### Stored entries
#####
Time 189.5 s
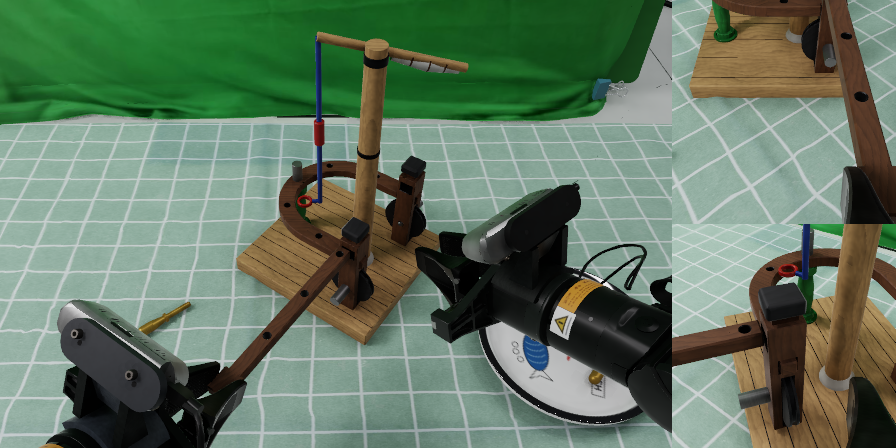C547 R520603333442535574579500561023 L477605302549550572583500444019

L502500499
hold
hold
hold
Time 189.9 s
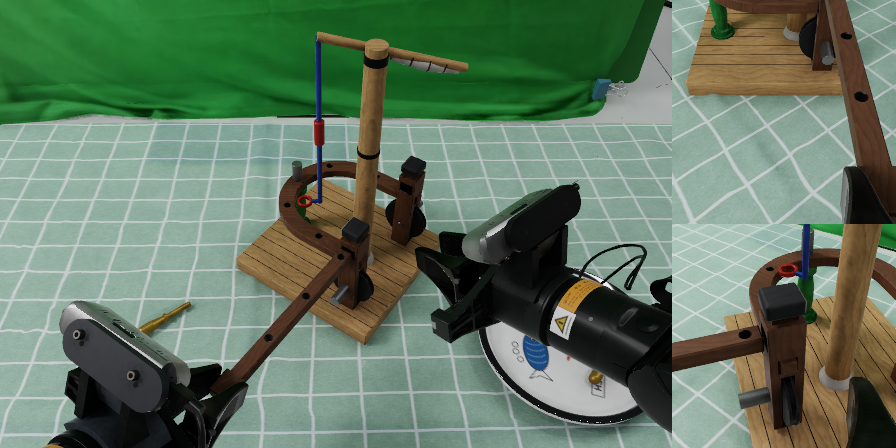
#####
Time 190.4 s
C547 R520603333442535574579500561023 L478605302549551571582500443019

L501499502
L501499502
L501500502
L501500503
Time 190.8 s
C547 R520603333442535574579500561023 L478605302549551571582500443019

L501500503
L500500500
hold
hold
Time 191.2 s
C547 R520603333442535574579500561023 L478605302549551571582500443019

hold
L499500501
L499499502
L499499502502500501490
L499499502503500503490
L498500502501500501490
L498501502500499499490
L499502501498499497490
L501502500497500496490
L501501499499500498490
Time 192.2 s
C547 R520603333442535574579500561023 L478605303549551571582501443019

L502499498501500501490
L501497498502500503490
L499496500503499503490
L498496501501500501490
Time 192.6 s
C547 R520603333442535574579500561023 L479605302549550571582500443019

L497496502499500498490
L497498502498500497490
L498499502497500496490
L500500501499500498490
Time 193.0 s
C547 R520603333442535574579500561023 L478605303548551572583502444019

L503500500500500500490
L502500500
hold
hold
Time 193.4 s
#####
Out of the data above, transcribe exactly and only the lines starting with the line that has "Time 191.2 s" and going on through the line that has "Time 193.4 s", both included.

Time 191.2 s
C547 R520603333442535574579500561023 L478605302549551571582500443019

hold
L499500501
L499499502
L499499502502500501490
L499499502503500503490
L498500502501500501490
L498501502500499499490
L499502501498499497490
L501502500497500496490
L501501499499500498490
Time 192.2 s
C547 R520603333442535574579500561023 L478605303549551571582501443019

L502499498501500501490
L501497498502500503490
L499496500503499503490
L498496501501500501490
Time 192.6 s
C547 R520603333442535574579500561023 L479605302549550571582500443019

L497496502499500498490
L497498502498500497490
L498499502497500496490
L500500501499500498490
Time 193.0 s
C547 R520603333442535574579500561023 L478605303548551572583502444019

L503500500500500500490
L502500500
hold
hold
Time 193.4 s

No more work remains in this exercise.